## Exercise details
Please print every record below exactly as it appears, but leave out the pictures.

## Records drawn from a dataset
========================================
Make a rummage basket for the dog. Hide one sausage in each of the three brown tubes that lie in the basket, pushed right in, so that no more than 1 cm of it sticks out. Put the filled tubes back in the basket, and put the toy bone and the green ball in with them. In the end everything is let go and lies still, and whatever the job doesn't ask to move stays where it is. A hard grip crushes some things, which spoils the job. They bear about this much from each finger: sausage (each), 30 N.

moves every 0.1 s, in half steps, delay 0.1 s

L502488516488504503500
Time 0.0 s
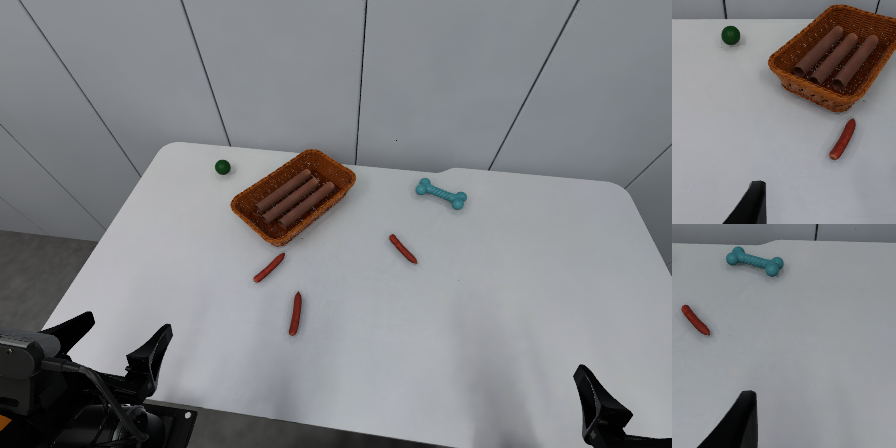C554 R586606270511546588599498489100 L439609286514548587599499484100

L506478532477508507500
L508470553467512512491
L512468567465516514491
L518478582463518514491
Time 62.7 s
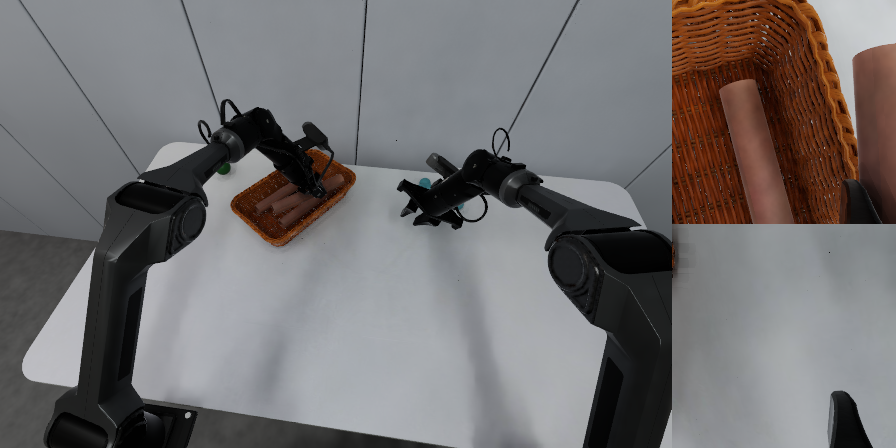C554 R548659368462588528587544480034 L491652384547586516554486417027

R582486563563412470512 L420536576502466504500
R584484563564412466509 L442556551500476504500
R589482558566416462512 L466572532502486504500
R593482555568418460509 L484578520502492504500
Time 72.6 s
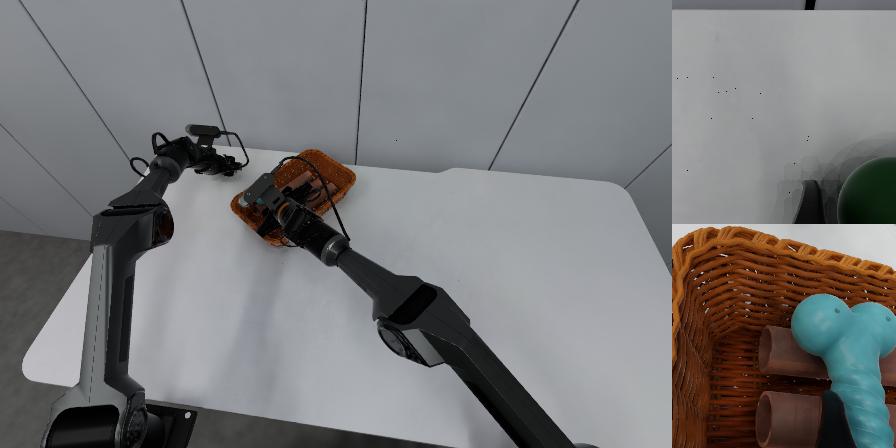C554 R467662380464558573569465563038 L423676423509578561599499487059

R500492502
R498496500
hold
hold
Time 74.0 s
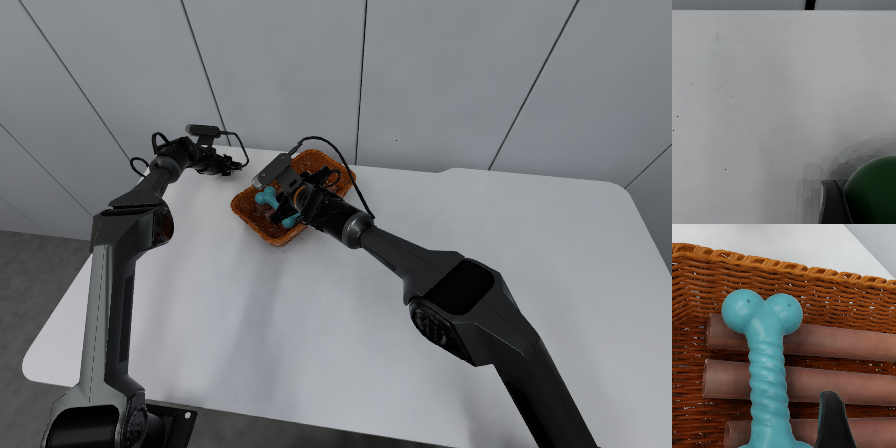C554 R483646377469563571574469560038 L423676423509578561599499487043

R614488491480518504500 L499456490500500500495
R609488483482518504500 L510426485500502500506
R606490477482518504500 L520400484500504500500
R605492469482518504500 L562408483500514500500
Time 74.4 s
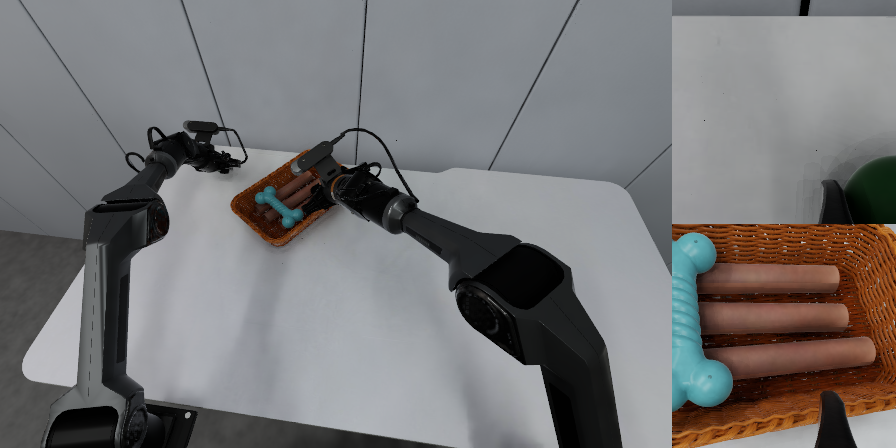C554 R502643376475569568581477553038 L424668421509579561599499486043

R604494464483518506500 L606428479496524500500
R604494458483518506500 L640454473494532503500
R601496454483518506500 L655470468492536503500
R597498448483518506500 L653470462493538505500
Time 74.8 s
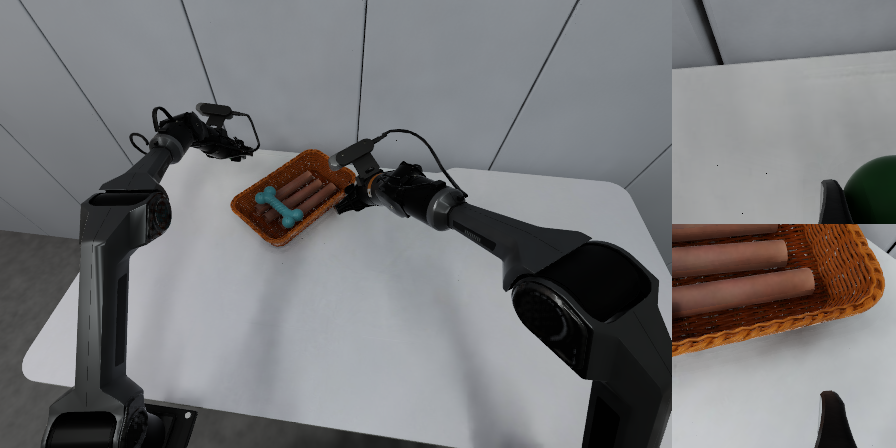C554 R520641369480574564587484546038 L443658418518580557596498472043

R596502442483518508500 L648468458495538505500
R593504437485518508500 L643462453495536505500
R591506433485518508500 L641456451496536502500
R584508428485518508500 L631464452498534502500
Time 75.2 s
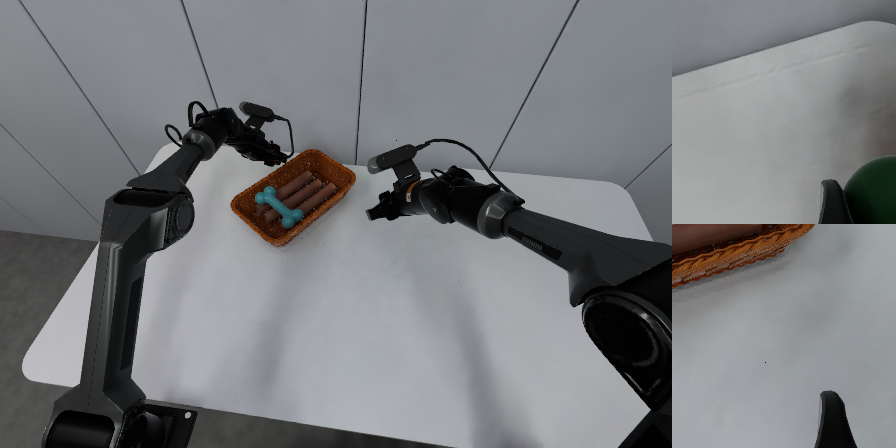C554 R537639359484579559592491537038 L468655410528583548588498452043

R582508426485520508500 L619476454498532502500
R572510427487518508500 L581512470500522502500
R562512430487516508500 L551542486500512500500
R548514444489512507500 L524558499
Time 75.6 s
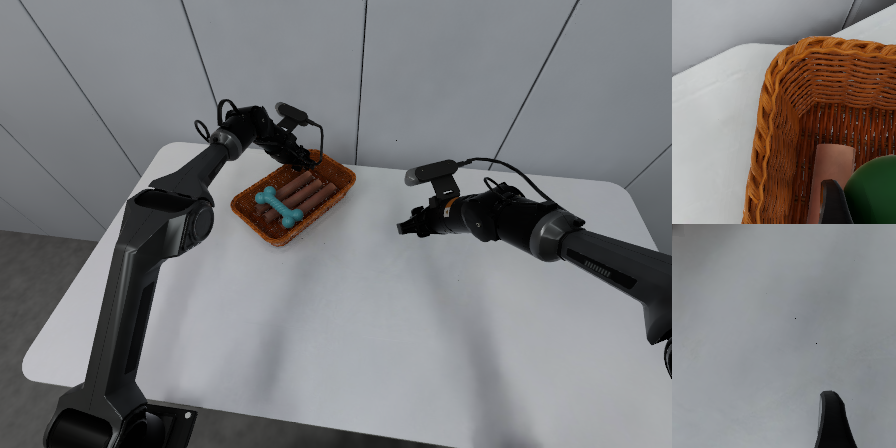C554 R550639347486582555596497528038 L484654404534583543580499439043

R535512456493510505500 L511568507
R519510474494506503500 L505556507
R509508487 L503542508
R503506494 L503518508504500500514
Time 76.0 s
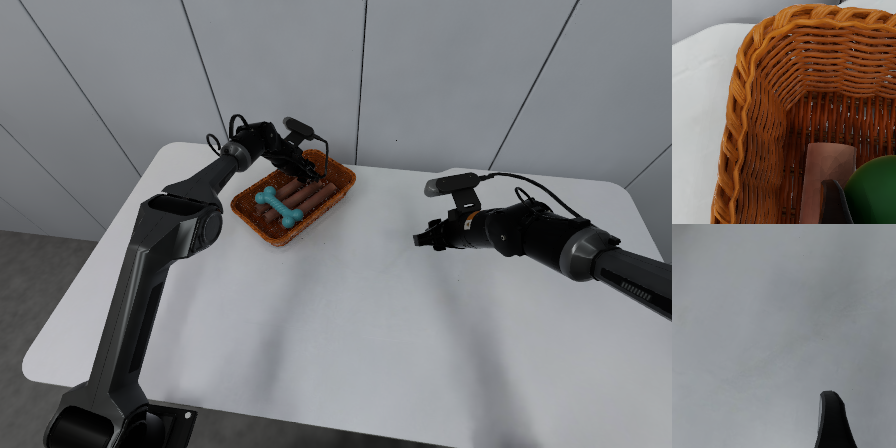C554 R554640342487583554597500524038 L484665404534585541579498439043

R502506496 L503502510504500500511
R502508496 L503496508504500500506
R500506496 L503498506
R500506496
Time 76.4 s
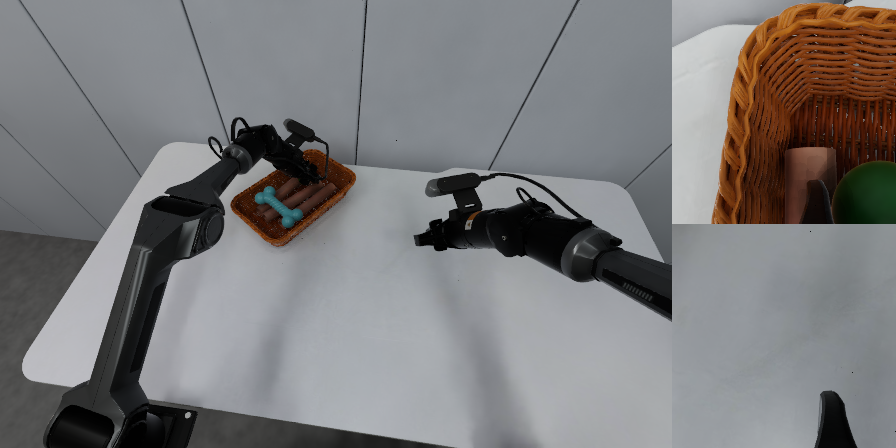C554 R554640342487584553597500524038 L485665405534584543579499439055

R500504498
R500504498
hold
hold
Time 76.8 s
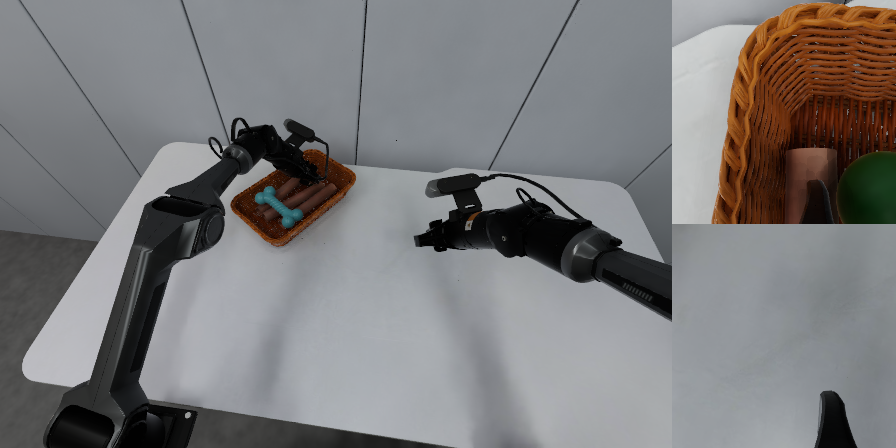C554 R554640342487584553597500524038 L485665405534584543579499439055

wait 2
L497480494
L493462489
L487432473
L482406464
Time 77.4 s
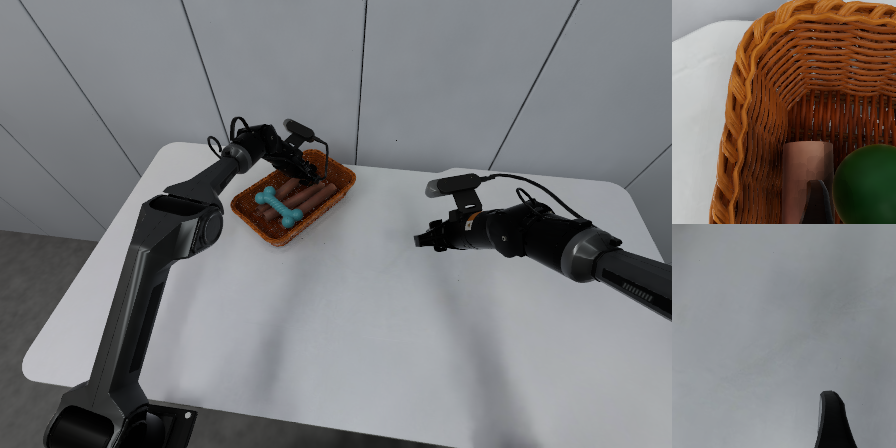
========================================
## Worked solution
Make a rummage basket for the dog. Hide one sausage in each of the three brown tubes that lie in the basket, pushed right in, so that no more than 1 cm of it sticks out. Put the filled tubes back in the basket, and put the toy bone and the green ball in with them. In the end everything is let go and lies still, and whatever the job doesn't ask to move stays where it is. A hard grip crushes some things, which spoils the job. They bear about this much from each finger: sausage (each), 30 N.

moves every 0.1 s, in half steps, delay 0.1 s

L502488516488504503500
Time 0.0 s
C554 R586606270511546588599498489100 L439609286514548587599499484100

L506478532477508507500
L508470553467512512491
L512468567465516514491
L518478582463518514491
Time 62.7 s
C554 R548659368462588528587544480034 L491652384547586516554486417027

R582486563563412470512 L420536576502466504500
R584484563564412466509 L442556551500476504500
R589482558566416462512 L466572532502486504500
R593482555568418460509 L484578520502492504500
Time 72.6 s
C554 R467662380464558573569465563038 L423676423509578561599499487059

R500492502
R498496500
hold
hold
Time 74.0 s
C554 R483646377469563571574469560038 L423676423509578561599499487043

R614488491480518504500 L499456490500500500495
R609488483482518504500 L510426485500502500506
R606490477482518504500 L520400484500504500500
R605492469482518504500 L562408483500514500500
Time 74.4 s
C554 R502643376475569568581477553038 L424668421509579561599499486043

R604494464483518506500 L606428479496524500500
R604494458483518506500 L640454473494532503500
R601496454483518506500 L655470468492536503500
R597498448483518506500 L653470462493538505500
Time 74.8 s
C554 R520641369480574564587484546038 L443658418518580557596498472043

R596502442483518508500 L648468458495538505500
R593504437485518508500 L643462453495536505500
R591506433485518508500 L641456451496536502500
R584508428485518508500 L631464452498534502500
Time 75.2 s
C554 R537639359484579559592491537038 L468655410528583548588498452043

R582508426485520508500 L619476454498532502500
R572510427487518508500 L581512470500522502500
R562512430487516508500 L551542486500512500500
R548514444489512507500 L524558499
Time 75.6 s
C554 R550639347486582555596497528038 L484654404534583543580499439043

R535512456493510505500 L511568507
R519510474494506503500 L505556507
R509508487 L503542508
R503506494 L503518508504500500514
Time 76.0 s
C554 R554640342487583554597500524038 L484665404534585541579498439043

R502506496 L503502510504500500511
R502508496 L503496508504500500506
R500506496 L503498506
R500506496
Time 76.4 s
C554 R554640342487584553597500524038 L485665405534584543579499439055

R500504498
R500504498
hold
hold
Time 76.8 s
C554 R554640342487584553597500524038 L485665405534584543579499439055

wait 2
L497480494
L493462489
L487432473
L482406464
Time 77.4 s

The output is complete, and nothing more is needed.